The main savings are in the costs of mineral fertilizer (none) and vet bills (much smaller). However, the question is – should conventional farms be allowed the stocking rate they have for dairy? This is a crucial question because this is where both the environmental pressures and the profits come from.
Farm compared to farm, yes, organic makes sense as a profitable business. But if you compare a maximum stocked dairy farm, one with a Nitrates derogation, to anything in organic, it is probably difficult to find an organic farm doing as well financially. Unless that is, you are also making your own cheese and get an extra organic premium that way. A number of organic dairy farmers have come together to do this via the Little Milk Company. The per kg price for this cheese is good, and they own the company.
However, there are issues with conversion. For one thing, those expensive cow sheds you have borrowed heavily for – they aren’t allowed in organic operations as they are laid out in conventional farms. Farmers need to change them to be compliant with the organic rules regarding slatted flooring and possibly other variables too (depending on the structure of the shed – remember, organic cows get more space and comfort indoors).
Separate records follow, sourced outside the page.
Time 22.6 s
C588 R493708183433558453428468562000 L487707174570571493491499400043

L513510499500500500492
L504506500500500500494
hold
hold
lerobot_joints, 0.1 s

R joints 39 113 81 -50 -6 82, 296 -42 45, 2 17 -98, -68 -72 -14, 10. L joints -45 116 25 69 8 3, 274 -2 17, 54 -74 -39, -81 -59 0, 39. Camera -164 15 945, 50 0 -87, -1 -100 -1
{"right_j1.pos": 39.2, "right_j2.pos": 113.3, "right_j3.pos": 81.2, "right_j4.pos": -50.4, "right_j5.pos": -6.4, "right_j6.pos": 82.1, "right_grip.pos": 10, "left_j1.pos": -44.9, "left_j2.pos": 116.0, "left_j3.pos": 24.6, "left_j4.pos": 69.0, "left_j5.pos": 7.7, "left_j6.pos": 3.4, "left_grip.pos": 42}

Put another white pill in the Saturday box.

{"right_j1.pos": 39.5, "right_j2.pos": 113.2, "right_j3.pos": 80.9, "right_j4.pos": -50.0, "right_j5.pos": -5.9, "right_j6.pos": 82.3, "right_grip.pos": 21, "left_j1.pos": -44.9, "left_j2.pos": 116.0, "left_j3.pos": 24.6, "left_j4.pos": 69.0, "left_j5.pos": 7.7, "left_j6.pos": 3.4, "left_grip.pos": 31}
So borrowing now for conventional dairy sheds mitigates against conversion to organic in the future. It’s more likely a suckler conventional farmer will convert to organic diary.
Also more generally, the whole organic sector needs across the board support, not just new farmers entering into the scheme. It needs better support in training, third level and research and development (R&D), far more advisors, better processing options, better market support at home and abroad. It needs 7.5% of the Department of Agriculture’s budget, because that’s their own target for organic production. We are currently hovering around 2%. This issue is underscored by the disappointing take up of the newly launched Organic Farming Scheme.
In fact the Irish Farmers’ Association (IFA) are now also pointing to the issue of a lack of state support and a lack of farmer confidence in the scheme. Farmers have joined the new REAP scheme (Results-based Environment-Agri Pilot) instead, Nigel Renaghan of the IFA claims, as it’s better funded.
It should be added that there is simply no extra market for this REAP produce – which means there is little incentive for the Department to keep offering it when times are tough. Whereas in organic, there is a growing market at home and abroad. The organic food market is growing faster than the conventional market, so it really is baffling that An Bord Bia chooses to invest so little into developing the organic market. French and German markets are now worth more than €20 billion annually, and there is a gap in Ireland (unlike many EU member states) between supply and demand which favours increasing supply.
There is vanishingly little R&D into organic in Ireland in general, less so when it comes to environmental assessments. Eileen Power and Jane Stout conducted research into organic dairy in Ireland from a biodiversity perspective some years back. Organic dairy farms performed better both in terms of insects themselves and farmer attitudes to and knowledge of biodiversity. “Organic farming was found to provide increased floral resources that attract more pollinating insects and pollination success was higher on farms under organic management” they found.
As long as we allow a nitrates derogation, avoid taking serious action on absolute GHG emissions and other pollutants, build new processing plants for export, encourage borrowing to rise, and stress the EU rules on live export, conventional dairy will of course compare favourably to organic or other related approaches in purely economic terms. But with political and institutional will, organic dairy – already very viable – could grow in Ireland and help take the pressure off the environment, while being viable for farmers.